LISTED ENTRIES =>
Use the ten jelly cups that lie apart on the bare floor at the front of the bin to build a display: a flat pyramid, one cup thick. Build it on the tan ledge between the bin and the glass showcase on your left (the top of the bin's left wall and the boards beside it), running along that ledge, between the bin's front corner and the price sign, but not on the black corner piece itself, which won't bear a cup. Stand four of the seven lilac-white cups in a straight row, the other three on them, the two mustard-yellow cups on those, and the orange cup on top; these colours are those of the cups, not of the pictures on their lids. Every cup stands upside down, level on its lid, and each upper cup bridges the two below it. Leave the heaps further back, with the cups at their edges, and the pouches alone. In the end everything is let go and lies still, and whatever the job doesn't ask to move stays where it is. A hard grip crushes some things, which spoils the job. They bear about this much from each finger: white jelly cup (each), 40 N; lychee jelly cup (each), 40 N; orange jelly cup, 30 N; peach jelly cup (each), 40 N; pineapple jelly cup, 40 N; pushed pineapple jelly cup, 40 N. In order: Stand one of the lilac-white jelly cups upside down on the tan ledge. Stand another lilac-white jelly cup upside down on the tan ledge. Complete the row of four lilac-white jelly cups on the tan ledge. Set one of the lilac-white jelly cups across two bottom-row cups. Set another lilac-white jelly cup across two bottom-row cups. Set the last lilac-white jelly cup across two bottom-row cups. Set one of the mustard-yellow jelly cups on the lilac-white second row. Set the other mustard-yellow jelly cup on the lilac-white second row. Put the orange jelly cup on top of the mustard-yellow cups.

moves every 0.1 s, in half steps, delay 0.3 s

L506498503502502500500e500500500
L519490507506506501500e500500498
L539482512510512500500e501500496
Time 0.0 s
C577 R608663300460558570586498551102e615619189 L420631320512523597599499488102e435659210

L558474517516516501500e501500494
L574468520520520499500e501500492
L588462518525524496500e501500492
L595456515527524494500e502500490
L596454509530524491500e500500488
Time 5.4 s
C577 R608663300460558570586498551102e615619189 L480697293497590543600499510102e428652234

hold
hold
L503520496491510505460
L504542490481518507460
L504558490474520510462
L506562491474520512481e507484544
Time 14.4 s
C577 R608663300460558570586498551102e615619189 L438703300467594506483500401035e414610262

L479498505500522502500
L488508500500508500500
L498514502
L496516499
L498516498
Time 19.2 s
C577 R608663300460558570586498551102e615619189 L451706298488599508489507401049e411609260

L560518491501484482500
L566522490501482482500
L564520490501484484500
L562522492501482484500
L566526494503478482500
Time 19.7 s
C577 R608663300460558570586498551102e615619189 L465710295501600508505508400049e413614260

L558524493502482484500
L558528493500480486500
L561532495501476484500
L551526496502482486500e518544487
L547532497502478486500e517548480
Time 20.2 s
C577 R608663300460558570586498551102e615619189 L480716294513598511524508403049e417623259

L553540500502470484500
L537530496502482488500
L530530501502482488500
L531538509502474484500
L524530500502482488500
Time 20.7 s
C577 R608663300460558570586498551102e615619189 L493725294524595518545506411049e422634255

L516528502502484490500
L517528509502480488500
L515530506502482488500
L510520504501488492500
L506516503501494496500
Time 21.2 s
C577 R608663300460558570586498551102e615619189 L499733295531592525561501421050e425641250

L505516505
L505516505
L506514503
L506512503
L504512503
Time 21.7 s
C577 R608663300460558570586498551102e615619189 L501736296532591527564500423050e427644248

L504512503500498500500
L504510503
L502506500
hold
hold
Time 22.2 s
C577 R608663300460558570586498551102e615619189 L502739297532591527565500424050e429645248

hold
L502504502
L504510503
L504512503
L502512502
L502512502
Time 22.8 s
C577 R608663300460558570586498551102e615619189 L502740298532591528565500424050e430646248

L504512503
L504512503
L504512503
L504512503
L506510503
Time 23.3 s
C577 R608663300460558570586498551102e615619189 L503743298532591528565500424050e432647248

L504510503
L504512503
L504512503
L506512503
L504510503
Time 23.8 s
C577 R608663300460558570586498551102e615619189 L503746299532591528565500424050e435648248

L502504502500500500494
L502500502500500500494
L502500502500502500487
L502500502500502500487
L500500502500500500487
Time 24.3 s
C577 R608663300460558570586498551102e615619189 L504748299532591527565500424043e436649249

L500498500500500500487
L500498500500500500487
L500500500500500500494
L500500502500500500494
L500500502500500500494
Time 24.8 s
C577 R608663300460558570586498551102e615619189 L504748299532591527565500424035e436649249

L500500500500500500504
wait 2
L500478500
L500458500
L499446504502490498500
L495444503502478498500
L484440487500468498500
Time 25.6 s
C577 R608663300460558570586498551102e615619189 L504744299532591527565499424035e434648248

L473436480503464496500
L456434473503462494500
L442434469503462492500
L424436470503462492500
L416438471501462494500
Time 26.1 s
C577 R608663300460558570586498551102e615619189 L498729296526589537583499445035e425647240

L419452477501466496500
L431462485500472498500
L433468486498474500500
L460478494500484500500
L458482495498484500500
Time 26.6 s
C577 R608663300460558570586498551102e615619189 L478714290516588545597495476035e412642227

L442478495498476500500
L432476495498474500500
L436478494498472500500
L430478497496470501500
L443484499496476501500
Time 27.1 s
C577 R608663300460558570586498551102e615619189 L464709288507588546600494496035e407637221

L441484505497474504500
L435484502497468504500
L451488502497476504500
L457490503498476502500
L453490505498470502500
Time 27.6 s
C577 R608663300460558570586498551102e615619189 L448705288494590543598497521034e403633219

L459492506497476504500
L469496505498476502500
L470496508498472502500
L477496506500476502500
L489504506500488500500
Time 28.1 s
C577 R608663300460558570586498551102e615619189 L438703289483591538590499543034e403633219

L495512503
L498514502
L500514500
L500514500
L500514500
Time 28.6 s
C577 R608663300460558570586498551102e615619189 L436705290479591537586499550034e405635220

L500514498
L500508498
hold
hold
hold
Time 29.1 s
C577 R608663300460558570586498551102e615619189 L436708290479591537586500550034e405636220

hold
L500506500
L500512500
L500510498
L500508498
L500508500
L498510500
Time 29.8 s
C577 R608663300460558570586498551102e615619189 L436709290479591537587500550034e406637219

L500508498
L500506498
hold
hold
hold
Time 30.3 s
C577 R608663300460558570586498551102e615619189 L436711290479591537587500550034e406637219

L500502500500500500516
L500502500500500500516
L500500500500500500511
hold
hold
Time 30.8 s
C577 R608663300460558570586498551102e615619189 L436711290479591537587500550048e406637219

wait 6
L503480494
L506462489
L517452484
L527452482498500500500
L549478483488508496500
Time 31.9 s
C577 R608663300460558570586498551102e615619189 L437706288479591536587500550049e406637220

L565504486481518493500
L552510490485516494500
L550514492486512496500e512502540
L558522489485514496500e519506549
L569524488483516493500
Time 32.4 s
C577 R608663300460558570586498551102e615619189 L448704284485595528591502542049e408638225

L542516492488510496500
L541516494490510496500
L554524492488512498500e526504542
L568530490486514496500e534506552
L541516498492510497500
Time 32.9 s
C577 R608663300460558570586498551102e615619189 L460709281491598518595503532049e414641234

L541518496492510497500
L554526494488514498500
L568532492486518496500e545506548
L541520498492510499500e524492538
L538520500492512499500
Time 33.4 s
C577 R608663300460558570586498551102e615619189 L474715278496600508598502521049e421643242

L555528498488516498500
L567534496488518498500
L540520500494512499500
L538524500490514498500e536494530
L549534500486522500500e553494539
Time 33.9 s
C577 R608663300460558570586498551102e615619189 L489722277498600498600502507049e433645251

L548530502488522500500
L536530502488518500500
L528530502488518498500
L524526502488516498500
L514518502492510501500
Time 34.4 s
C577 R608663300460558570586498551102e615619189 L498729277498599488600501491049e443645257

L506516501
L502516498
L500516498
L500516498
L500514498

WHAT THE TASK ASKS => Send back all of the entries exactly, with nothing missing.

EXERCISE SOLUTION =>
Use the ten jelly cups that lie apart on the bare floor at the front of the bin to build a display: a flat pyramid, one cup thick. Build it on the tan ledge between the bin and the glass showcase on your left (the top of the bin's left wall and the boards beside it), running along that ledge, between the bin's front corner and the price sign, but not on the black corner piece itself, which won't bear a cup. Stand four of the seven lilac-white cups in a straight row, the other three on them, the two mustard-yellow cups on those, and the orange cup on top; these colours are those of the cups, not of the pictures on their lids. Every cup stands upside down, level on its lid, and each upper cup bridges the two below it. Leave the heaps further back, with the cups at their edges, and the pouches alone. In the end everything is let go and lies still, and whatever the job doesn't ask to move stays where it is. A hard grip crushes some things, which spoils the job. They bear about this much from each finger: white jelly cup (each), 40 N; lychee jelly cup (each), 40 N; orange jelly cup, 30 N; peach jelly cup (each), 40 N; pineapple jelly cup, 40 N; pushed pineapple jelly cup, 40 N. In order: Stand one of the lilac-white jelly cups upside down on the tan ledge. Stand another lilac-white jelly cup upside down on the tan ledge. Complete the row of four lilac-white jelly cups on the tan ledge. Set one of the lilac-white jelly cups across two bottom-row cups. Set another lilac-white jelly cup across two bottom-row cups. Set the last lilac-white jelly cup across two bottom-row cups. Set one of the mustard-yellow jelly cups on the lilac-white second row. Set the other mustard-yellow jelly cup on the lilac-white second row. Put the orange jelly cup on top of the mustard-yellow cups.

moves every 0.1 s, in half steps, delay 0.3 s

L506498503502502500500e500500500
L519490507506506501500e500500498
L539482512510512500500e501500496
Time 0.0 s
C577 R608663300460558570586498551102e615619189 L420631320512523597599499488102e435659210

L558474517516516501500e501500494
L574468520520520499500e501500492
L588462518525524496500e501500492
L595456515527524494500e502500490
L596454509530524491500e500500488
Time 5.4 s
C577 R608663300460558570586498551102e615619189 L480697293497590543600499510102e428652234

hold
hold
L503520496491510505460
L504542490481518507460
L504558490474520510462
L506562491474520512481e507484544
Time 14.4 s
C577 R608663300460558570586498551102e615619189 L438703300467594506483500401035e414610262

L479498505500522502500
L488508500500508500500
L498514502
L496516499
L498516498
Time 19.2 s
C577 R608663300460558570586498551102e615619189 L451706298488599508489507401049e411609260

L560518491501484482500
L566522490501482482500
L564520490501484484500
L562522492501482484500
L566526494503478482500
Time 19.7 s
C577 R608663300460558570586498551102e615619189 L465710295501600508505508400049e413614260

L558524493502482484500
L558528493500480486500
L561532495501476484500
L551526496502482486500e518544487
L547532497502478486500e517548480
Time 20.2 s
C577 R608663300460558570586498551102e615619189 L480716294513598511524508403049e417623259

L553540500502470484500
L537530496502482488500
L530530501502482488500
L531538509502474484500
L524530500502482488500
Time 20.7 s
C577 R608663300460558570586498551102e615619189 L493725294524595518545506411049e422634255

L516528502502484490500
L517528509502480488500
L515530506502482488500
L510520504501488492500
L506516503501494496500
Time 21.2 s
C577 R608663300460558570586498551102e615619189 L499733295531592525561501421050e425641250

L505516505
L505516505
L506514503
L506512503
L504512503
Time 21.7 s
C577 R608663300460558570586498551102e615619189 L501736296532591527564500423050e427644248

L504512503500498500500
L504510503
L502506500
hold
hold
Time 22.2 s
C577 R608663300460558570586498551102e615619189 L502739297532591527565500424050e429645248

hold
L502504502
L504510503
L504512503
L502512502
L502512502
Time 22.8 s
C577 R608663300460558570586498551102e615619189 L502740298532591528565500424050e430646248

L504512503
L504512503
L504512503
L504512503
L506510503
Time 23.3 s
C577 R608663300460558570586498551102e615619189 L503743298532591528565500424050e432647248

L504510503
L504512503
L504512503
L506512503
L504510503
Time 23.8 s
C577 R608663300460558570586498551102e615619189 L503746299532591528565500424050e435648248

L502504502500500500494
L502500502500500500494
L502500502500502500487
L502500502500502500487
L500500502500500500487
Time 24.3 s
C577 R608663300460558570586498551102e615619189 L504748299532591527565500424043e436649249

L500498500500500500487
L500498500500500500487
L500500500500500500494
L500500502500500500494
L500500502500500500494
Time 24.8 s
C577 R608663300460558570586498551102e615619189 L504748299532591527565500424035e436649249

L500500500500500500504
wait 2
L500478500
L500458500
L499446504502490498500
L495444503502478498500
L484440487500468498500
Time 25.6 s
C577 R608663300460558570586498551102e615619189 L504744299532591527565499424035e434648248

L473436480503464496500
L456434473503462494500
L442434469503462492500
L424436470503462492500
L416438471501462494500
Time 26.1 s
C577 R608663300460558570586498551102e615619189 L498729296526589537583499445035e425647240

L419452477501466496500
L431462485500472498500
L433468486498474500500
L460478494500484500500
L458482495498484500500
Time 26.6 s
C577 R608663300460558570586498551102e615619189 L478714290516588545597495476035e412642227

L442478495498476500500
L432476495498474500500
L436478494498472500500
L430478497496470501500
L443484499496476501500
Time 27.1 s
C577 R608663300460558570586498551102e615619189 L464709288507588546600494496035e407637221

L441484505497474504500
L435484502497468504500
L451488502497476504500
L457490503498476502500
L453490505498470502500
Time 27.6 s
C577 R608663300460558570586498551102e615619189 L448705288494590543598497521034e403633219

L459492506497476504500
L469496505498476502500
L470496508498472502500
L477496506500476502500
L489504506500488500500
Time 28.1 s
C577 R608663300460558570586498551102e615619189 L438703289483591538590499543034e403633219

L495512503
L498514502
L500514500
L500514500
L500514500
Time 28.6 s
C577 R608663300460558570586498551102e615619189 L436705290479591537586499550034e405635220

L500514498
L500508498
hold
hold
hold
Time 29.1 s
C577 R608663300460558570586498551102e615619189 L436708290479591537586500550034e405636220

hold
L500506500
L500512500
L500510498
L500508498
L500508500
L498510500
Time 29.8 s
C577 R608663300460558570586498551102e615619189 L436709290479591537587500550034e406637219

L500508498
L500506498
hold
hold
hold
Time 30.3 s
C577 R608663300460558570586498551102e615619189 L436711290479591537587500550034e406637219

L500502500500500500516
L500502500500500500516
L500500500500500500511
hold
hold
Time 30.8 s
C577 R608663300460558570586498551102e615619189 L436711290479591537587500550048e406637219

wait 6
L503480494
L506462489
L517452484
L527452482498500500500
L549478483488508496500
Time 31.9 s
C577 R608663300460558570586498551102e615619189 L437706288479591536587500550049e406637220

L565504486481518493500
L552510490485516494500
L550514492486512496500e512502540
L558522489485514496500e519506549
L569524488483516493500
Time 32.4 s
C577 R608663300460558570586498551102e615619189 L448704284485595528591502542049e408638225

L542516492488510496500
L541516494490510496500
L554524492488512498500e526504542
L568530490486514496500e534506552
L541516498492510497500
Time 32.9 s
C577 R608663300460558570586498551102e615619189 L460709281491598518595503532049e414641234

L541518496492510497500
L554526494488514498500
L568532492486518496500e545506548
L541520498492510499500e524492538
L538520500492512499500
Time 33.4 s
C577 R608663300460558570586498551102e615619189 L474715278496600508598502521049e421643242

L555528498488516498500
L567534496488518498500
L540520500494512499500
L538524500490514498500e536494530
L549534500486522500500e553494539
Time 33.9 s
C577 R608663300460558570586498551102e615619189 L489722277498600498600502507049e433645251

L548530502488522500500
L536530502488518500500
L528530502488518498500
L524526502488516498500
L514518502492510501500
Time 34.4 s
C577 R608663300460558570586498551102e615619189 L498729277498599488600501491049e443645257

L506516501
L502516498
L500516498
L500516498
L500514498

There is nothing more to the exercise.